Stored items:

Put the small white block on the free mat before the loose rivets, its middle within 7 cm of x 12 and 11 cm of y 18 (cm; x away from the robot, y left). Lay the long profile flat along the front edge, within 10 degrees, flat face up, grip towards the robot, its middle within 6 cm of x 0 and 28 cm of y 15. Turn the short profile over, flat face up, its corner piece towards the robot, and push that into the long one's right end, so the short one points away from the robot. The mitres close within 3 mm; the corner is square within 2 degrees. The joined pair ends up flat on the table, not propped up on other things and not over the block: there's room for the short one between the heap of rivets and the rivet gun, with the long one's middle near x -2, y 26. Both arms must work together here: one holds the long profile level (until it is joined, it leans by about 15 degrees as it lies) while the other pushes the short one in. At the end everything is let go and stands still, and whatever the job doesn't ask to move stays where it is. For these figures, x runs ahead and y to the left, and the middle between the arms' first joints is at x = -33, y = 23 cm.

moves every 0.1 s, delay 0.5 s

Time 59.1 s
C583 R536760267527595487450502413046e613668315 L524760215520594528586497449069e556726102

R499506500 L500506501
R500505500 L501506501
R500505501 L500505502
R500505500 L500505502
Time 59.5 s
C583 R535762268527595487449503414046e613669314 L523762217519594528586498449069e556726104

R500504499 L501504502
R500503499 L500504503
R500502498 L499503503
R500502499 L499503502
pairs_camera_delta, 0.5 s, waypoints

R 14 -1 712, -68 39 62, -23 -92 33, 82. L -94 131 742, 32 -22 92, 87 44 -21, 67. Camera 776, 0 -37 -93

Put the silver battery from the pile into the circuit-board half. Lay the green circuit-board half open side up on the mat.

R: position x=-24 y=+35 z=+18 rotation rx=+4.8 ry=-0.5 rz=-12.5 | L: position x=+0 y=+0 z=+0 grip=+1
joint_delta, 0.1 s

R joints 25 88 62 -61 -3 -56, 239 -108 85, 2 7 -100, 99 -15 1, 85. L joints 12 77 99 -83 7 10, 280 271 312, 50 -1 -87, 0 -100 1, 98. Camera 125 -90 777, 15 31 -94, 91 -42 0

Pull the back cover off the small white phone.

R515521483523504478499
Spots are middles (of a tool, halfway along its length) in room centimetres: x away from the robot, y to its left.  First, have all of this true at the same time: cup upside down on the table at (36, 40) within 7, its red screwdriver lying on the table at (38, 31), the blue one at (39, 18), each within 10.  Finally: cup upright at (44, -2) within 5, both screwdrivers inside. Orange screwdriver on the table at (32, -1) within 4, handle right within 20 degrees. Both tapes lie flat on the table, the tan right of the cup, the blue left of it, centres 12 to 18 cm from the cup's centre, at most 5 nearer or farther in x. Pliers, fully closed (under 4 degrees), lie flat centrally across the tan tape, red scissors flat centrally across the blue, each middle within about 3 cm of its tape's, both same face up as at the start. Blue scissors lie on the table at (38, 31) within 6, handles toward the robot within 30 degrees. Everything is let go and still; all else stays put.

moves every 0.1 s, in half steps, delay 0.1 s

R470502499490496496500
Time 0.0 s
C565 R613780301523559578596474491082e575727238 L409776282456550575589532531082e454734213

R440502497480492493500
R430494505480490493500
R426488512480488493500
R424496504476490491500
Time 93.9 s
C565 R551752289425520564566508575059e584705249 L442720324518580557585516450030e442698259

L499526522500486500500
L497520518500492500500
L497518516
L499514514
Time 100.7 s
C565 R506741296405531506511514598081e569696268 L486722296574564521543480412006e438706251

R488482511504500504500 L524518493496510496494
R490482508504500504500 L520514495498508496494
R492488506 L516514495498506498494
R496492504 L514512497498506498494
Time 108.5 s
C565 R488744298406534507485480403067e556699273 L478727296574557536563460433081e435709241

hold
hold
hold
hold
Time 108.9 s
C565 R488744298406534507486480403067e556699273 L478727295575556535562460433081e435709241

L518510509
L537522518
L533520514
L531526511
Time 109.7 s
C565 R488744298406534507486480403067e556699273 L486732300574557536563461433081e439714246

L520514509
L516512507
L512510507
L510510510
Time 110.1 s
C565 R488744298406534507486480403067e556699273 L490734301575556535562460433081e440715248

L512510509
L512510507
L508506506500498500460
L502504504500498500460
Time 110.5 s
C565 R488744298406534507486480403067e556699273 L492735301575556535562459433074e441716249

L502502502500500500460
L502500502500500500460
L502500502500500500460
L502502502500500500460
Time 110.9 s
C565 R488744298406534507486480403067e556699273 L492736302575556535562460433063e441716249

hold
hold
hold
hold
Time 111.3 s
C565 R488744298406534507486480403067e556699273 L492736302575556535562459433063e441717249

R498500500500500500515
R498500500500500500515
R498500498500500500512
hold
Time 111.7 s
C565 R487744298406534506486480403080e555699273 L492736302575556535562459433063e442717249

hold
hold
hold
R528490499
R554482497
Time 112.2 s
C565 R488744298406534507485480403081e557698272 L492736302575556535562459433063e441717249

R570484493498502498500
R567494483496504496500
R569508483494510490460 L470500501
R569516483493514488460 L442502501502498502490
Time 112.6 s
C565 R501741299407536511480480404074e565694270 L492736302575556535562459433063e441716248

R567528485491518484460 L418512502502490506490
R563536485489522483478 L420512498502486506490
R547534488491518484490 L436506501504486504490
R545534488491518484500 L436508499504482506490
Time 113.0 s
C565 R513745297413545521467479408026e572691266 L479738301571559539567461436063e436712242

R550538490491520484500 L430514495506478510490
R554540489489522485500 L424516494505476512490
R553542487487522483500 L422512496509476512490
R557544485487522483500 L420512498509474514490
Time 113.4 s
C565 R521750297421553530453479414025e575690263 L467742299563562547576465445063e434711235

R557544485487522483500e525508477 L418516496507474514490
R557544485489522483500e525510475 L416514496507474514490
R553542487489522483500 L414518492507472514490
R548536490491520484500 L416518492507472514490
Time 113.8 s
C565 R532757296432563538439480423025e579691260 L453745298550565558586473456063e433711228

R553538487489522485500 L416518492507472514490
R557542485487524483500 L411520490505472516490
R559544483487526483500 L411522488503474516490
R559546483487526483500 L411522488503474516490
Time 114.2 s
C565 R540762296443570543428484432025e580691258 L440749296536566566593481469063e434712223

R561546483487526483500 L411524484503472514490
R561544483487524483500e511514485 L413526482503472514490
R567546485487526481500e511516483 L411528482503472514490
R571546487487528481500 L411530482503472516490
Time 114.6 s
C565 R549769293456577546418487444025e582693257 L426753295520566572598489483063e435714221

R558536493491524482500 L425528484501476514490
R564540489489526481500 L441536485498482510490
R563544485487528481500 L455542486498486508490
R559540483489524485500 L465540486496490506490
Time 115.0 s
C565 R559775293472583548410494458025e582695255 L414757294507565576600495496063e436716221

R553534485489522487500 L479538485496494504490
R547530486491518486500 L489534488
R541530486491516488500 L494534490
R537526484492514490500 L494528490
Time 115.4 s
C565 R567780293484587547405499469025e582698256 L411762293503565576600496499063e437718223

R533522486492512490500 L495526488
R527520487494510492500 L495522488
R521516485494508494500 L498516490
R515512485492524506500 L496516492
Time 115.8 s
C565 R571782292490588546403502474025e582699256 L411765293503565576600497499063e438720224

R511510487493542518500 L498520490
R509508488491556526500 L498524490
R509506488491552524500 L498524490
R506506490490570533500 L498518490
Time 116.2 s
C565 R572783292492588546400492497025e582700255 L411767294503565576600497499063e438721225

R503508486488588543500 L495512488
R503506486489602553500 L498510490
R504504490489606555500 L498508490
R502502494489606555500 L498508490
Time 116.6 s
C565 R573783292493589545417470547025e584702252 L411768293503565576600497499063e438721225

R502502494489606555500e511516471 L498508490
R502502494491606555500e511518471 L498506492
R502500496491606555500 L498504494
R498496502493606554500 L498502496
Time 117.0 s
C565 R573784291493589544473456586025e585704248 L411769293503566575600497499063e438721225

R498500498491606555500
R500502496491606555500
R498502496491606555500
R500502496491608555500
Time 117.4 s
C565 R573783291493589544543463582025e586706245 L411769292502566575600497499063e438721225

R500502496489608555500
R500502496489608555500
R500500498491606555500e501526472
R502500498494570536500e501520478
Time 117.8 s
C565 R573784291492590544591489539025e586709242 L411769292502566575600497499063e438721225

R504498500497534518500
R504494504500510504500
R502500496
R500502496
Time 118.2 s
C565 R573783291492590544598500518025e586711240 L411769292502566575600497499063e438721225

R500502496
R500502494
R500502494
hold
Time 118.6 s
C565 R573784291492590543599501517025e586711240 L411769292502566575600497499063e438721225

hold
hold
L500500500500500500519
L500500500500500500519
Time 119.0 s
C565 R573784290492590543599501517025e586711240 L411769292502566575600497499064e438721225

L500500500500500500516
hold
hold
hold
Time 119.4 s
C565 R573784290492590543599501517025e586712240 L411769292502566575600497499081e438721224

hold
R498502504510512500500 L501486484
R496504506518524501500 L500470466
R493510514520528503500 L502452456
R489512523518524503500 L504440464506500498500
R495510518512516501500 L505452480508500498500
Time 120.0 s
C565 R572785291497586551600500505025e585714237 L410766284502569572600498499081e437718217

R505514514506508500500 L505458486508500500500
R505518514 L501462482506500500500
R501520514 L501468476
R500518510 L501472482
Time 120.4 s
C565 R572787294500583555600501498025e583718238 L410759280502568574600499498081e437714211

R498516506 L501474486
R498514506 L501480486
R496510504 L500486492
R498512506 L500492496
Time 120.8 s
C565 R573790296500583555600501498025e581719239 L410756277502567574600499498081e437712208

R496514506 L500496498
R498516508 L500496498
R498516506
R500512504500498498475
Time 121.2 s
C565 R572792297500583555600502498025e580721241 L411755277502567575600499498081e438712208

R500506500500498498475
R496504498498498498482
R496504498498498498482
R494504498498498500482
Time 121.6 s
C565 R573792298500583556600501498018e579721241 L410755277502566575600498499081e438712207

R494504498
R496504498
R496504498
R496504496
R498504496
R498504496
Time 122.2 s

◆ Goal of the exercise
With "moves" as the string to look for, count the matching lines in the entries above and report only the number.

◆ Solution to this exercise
2